SYDNEY, Feb 19 (Reuters) – The Australian and New Zealand dollars nursed losses on Wednesday as risk appetite weakened over fears about the hit to world economies from the coronavirus outbreak.
The new coronavirus has caused 2,004 deaths in China and infected more than 74,000 people, while measures to contain it have paralysed the economy and the supply chains it feeds.
The Australian dollar steadied at $0.6688 after stumbling 0.4% on Tuesday to as low as $0.6674, a level not seen since Feb. 10.
Technical chart support lies around $0.6670, a break below which could see it tumbling to an 11-year trough of $0.6657.
The New Zealand dollar was a tad firmer at $0.6393 after stumbling 0.8% in the previous session.
The losses on Tuesday came as tech giant Apple said it was unlikely to meet a sales target set just three weeks ago amid lost production and weakening demand in China from the outbreak.
Auto makers are idling plants for lack of parts.
The blow to risk appetite saw a sell-off in exporter currencies, while the yield curve between U.S. three-month bills and 10-year notes inverted overnight, a bearish economic signal.
Domestically, there was little to move the antipodean currencies the other way.
Meanwhile, Australia’s annual wage price index rose a tepid 2.2% in the final quarter of last year with pay rewards in the public sector slowing to the weakest pace on record, according to data released on Wednesday.

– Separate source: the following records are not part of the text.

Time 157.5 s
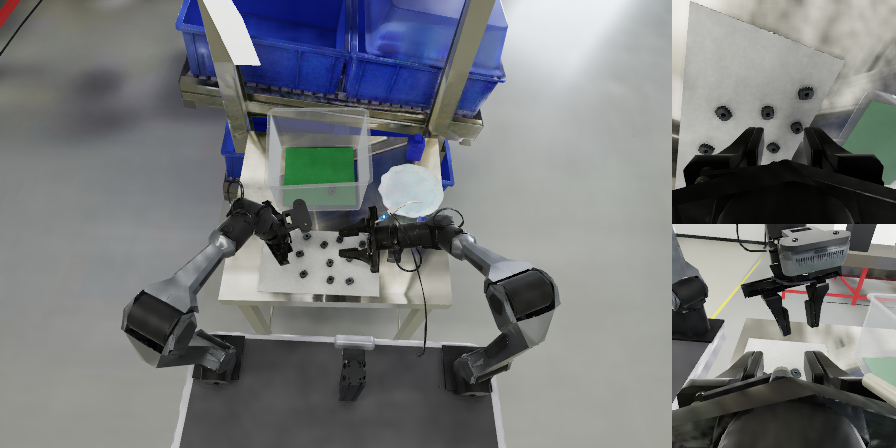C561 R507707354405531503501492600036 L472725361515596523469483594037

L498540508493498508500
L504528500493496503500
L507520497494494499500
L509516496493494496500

The Reserve Bank of Australia (RBA) is predicting this pedestrian pace of wage growth to extend through mid-2022 as the jobless rate is not seen dipping materially during that time.
Minutes of the RBA’s February policy meeting out this week showed its board thought easing policy further might accelerate the process, but judged the risks of ever-lower low rates outweighed the benefits.
The RBA has estimated the unemployment rate needs to fall below 4.5% from 5.1% currently for wages to grow at 3% or more.
“We are years away from achieving those goals,” said Callam Pickering, APAC economist for job portal Indeed.
“We consider it unlikely that wage growth will improve much during 2020. And so we also expect household spending and inflation to remain disappointing,” he added.
“We believe it is likely that the Reserve Bank will need to cut rates again by mid-year, with a second cut not out of the question.”
Tuesday’s losses in the kiwi were also compounded by dour results of a fornightly global dairy auction in which prices and volumes dropped for a second consecutive time.